From his speed to his versatility to his “hockey IQ,” there’s a lot to like about Kahun.

Having made the jump to North America last season at age 23, he netted 13 goals and 24 assists across 82 games, playing about 40% of his 5v5 time with the likes of Jonathan Toews and Alex DeBrincat.

On the wing with Toews centering him and relative to the rest of the team, he found success.

The Blackhawks saw more events take place per hour of 5v5 play with Kahun on the ice versus when he was off of it and just slightly more against under those same parameters.

Offensively, relative to the rest of the league, the results were similar.  Defensively, though, Kahun saw much more success in helping shut teams down when comparing it relative to the rest of the league.  The highway down the middle of the ice was virtually uninhabited when he took to the ice for the Hawks.

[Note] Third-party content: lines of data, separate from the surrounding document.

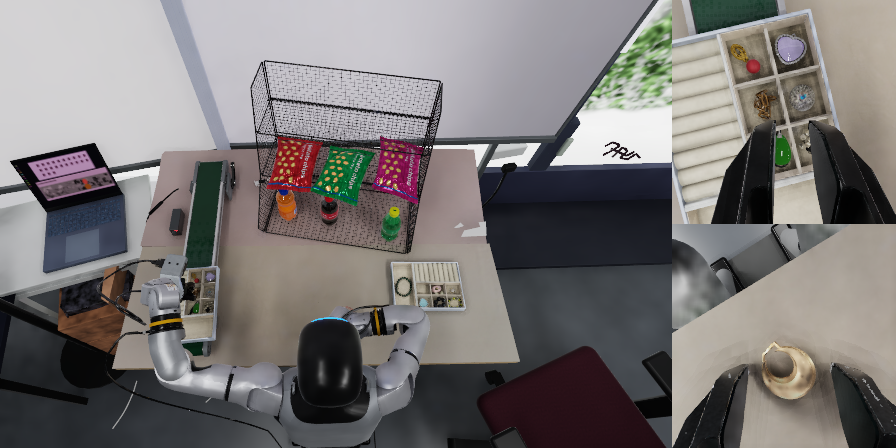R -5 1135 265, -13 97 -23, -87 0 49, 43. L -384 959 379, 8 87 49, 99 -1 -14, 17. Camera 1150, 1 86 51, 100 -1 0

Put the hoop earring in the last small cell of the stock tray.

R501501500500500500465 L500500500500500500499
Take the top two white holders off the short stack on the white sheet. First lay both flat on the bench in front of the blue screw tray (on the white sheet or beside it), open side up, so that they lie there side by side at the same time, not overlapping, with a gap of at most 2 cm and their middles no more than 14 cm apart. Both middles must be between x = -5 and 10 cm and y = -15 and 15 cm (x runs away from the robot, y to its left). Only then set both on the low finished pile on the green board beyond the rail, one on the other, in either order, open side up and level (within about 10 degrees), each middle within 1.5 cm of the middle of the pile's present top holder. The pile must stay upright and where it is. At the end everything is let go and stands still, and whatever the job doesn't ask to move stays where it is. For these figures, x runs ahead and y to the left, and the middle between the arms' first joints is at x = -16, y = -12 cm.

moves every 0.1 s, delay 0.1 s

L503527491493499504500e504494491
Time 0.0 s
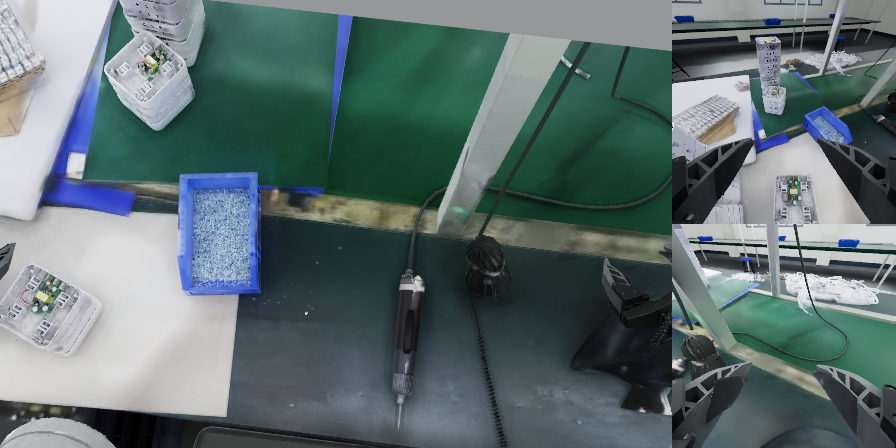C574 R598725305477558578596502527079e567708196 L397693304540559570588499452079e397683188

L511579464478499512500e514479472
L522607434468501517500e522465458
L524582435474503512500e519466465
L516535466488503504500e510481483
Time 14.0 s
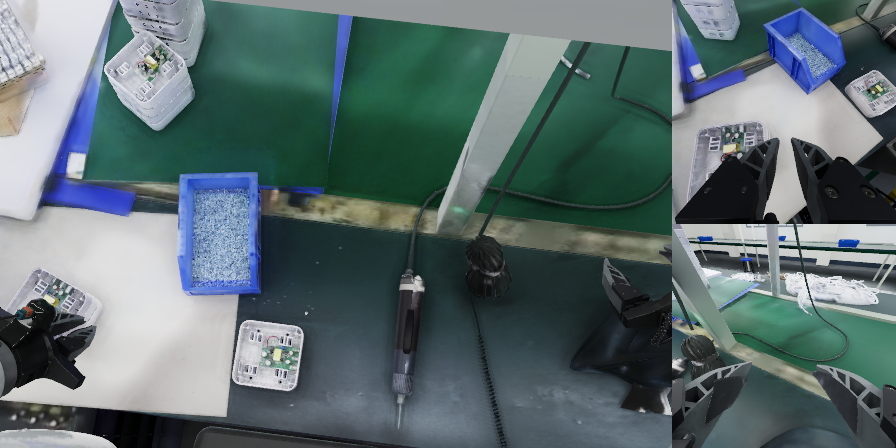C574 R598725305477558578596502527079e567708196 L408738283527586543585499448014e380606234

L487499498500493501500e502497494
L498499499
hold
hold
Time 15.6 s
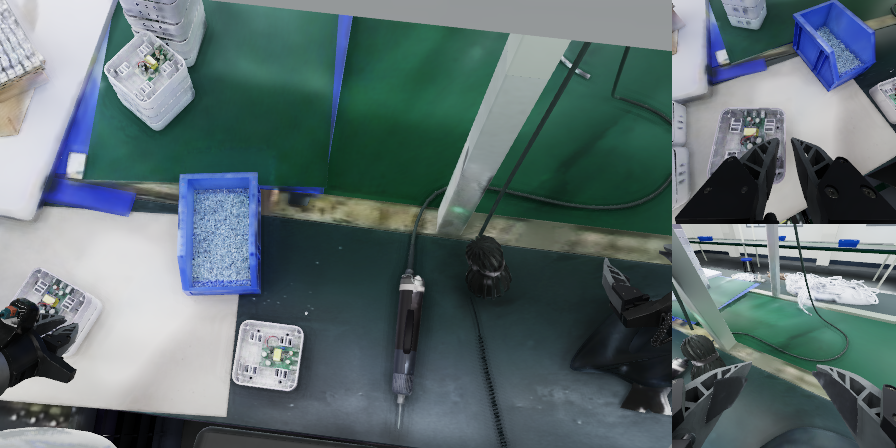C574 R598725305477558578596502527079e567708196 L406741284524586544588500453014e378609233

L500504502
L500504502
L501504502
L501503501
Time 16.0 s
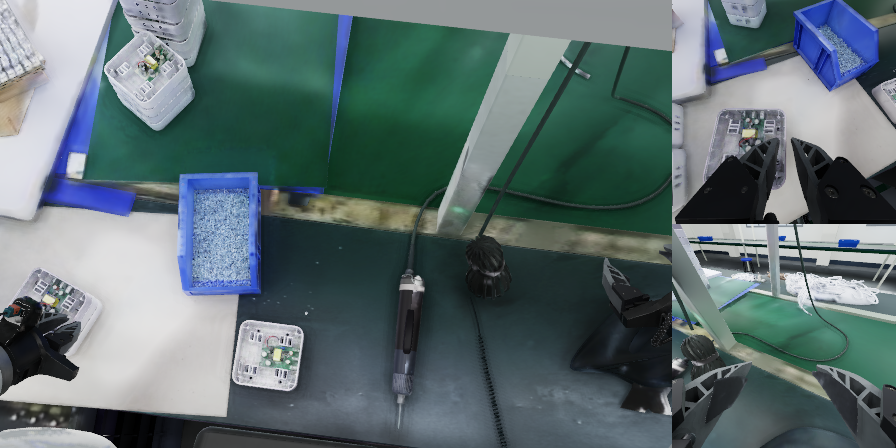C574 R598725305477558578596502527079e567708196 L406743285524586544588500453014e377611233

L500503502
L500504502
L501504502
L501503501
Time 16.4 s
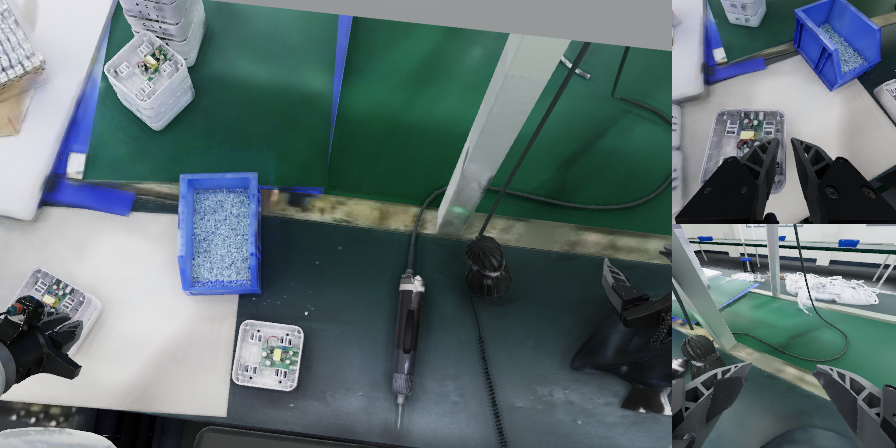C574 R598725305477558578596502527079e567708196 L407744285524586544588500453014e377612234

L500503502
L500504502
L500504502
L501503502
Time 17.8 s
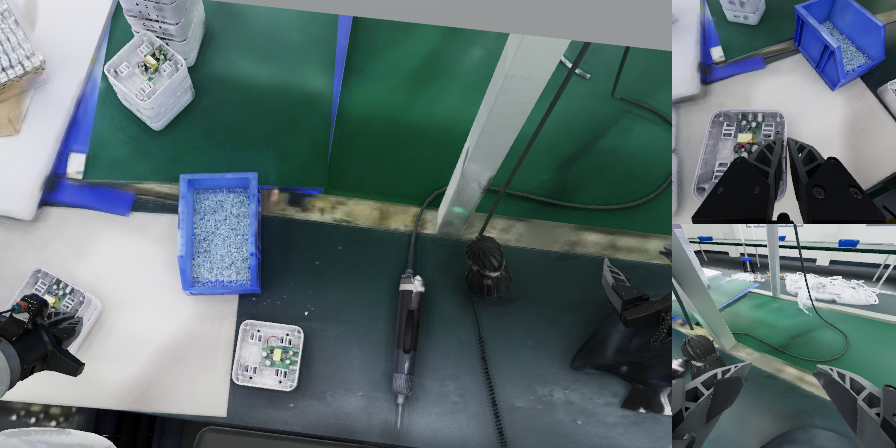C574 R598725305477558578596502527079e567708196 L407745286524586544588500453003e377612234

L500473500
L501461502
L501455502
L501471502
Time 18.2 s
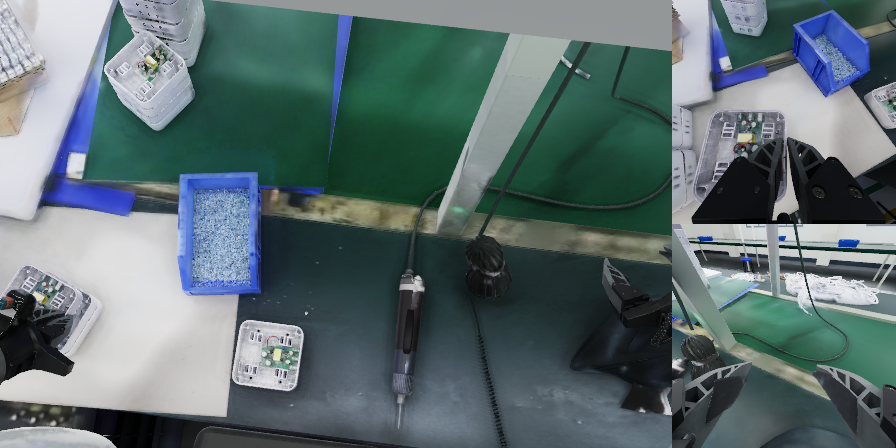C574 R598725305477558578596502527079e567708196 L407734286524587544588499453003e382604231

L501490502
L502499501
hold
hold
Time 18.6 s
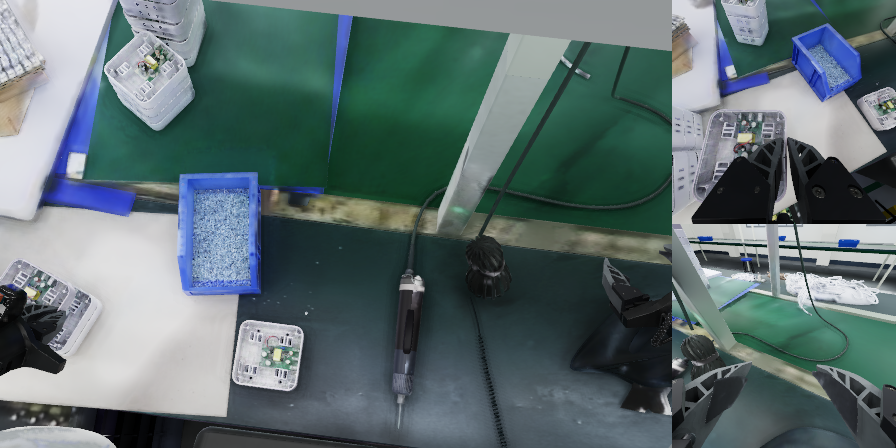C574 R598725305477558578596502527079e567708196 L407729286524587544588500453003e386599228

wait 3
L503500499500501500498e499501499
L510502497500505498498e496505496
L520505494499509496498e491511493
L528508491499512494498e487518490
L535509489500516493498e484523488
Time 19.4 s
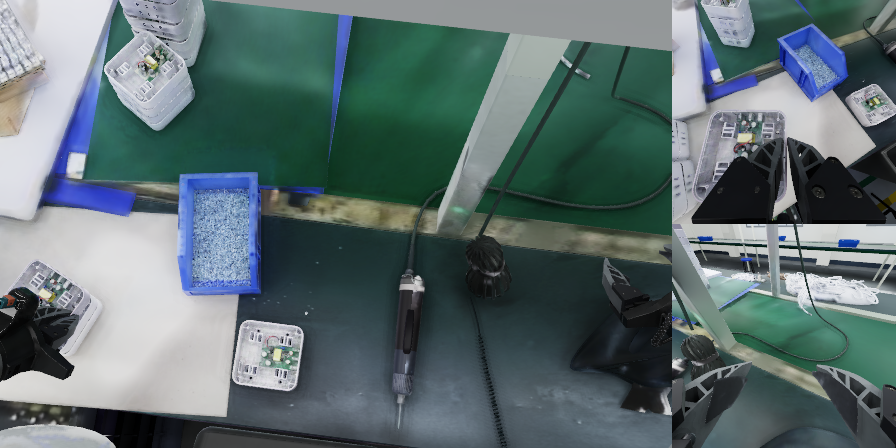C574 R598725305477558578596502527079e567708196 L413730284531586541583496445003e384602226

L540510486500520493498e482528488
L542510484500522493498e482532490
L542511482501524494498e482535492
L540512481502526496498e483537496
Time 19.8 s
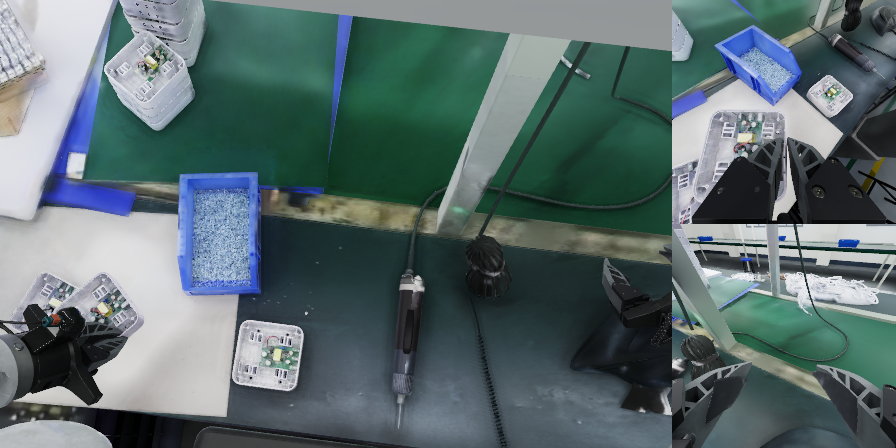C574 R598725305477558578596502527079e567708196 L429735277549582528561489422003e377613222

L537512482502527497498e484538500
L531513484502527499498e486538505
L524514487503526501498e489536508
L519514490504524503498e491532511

But one year is not a lot of information to draw conclusions from and, given his slightly underwhelming preseason so far, tapering expectations for his first year with the Penguins should be encouraged.

All that being said, one of these guys will have to be the odd man out when/if everyone in the forward group is healthy and on the roster.

It’s a good problem to have.

Though you hate to see good players sitting in the pressbox, good players sitting in the pressbox helps combat complacency that may or may not have plagued this team last season.  At any point, someone is lurking and hungry and ready to take any one player’s job.

It’s a luxury the Penguins haven’t had up front in quite some time.